How long had it been? A day? Two days? No, no. It couldn’t have been more than a day. Natalie ran her fingers through her hair, her bare feet sinking into the carpet. She made a mistake by attacking him. Now he was going to starve her. Or worse. Her scar tingled beneath her fingernails as she scratched at it, salty, insistent blood pooling in her mouth from the pain. A pulsating reminder of “the worse.”

Her eyes seemed to follow her across the room as she paced. Natalie looked down, still creeped out by all those photos mocking her. She moved left. The eyes moved left. She moved right. The eyes moved right. Watching her. Always watching her.

She tried to ignore her, this other woman. This happy, laughing, working, living-her-quiet-little-life woman. The pull was too strong. Her eye settled on one of the photos. Last summer. She was having lunch outside with a former co-worker. She had an intense look on her face. What were they talking about? Wait—the girl had quit. That was it. She had jumped to a rival company and was telling Natalie about how everything went down when she quit.

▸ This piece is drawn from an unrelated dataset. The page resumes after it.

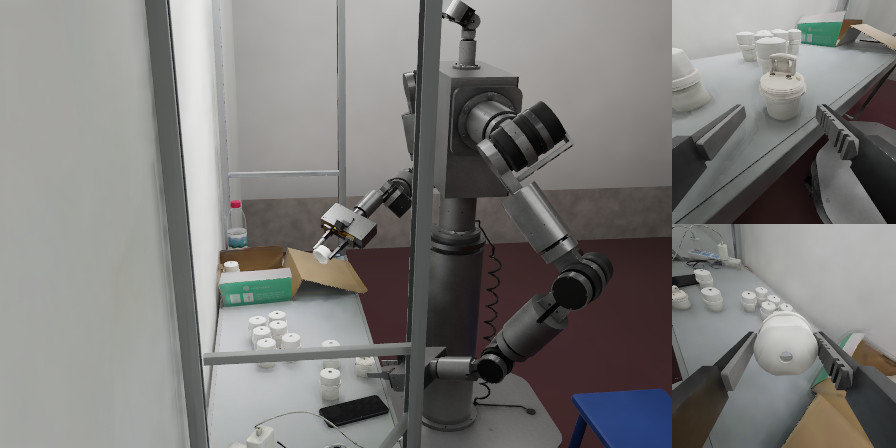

Her gaze flicked to another picture. Walking to work, eyes trained straight ahead, oblivious. Her eyes shifted again. Sitting on a bench at the beach with Brandy. Wait. This was a few days—no, a few weeks ago. Had she really been gone a few weeks? Natalie pounded the wall in frustration. She and Brandy, walking down the beach on a Saturday afternoon, headed to a late lunch. It was one of those cold but sunny March days that depressed you because it was March and the sun was shining, but your breath still plumed out in front of you. And Brandy—wearing flip-flops. Brandy did stupid shit like that all the time. Like wearing flats in the dead of winter and pooh-poohing anyone who asked where her socks were. Natalie always chalked it up to the girl being from Florida, and God knows they were strange. A bad date. They’d been talking about the bad date Brandy had been on the night before. The wedding. Then they’d been talking about the wedding. Brandy wouldn’t be throwing any showers. Natalie laughing that Christine would be pissed if she did. Brandy. Chuckling. She was in charge of bachelorette parties. Natalie. Giggling. She wouldn’t have it any other way.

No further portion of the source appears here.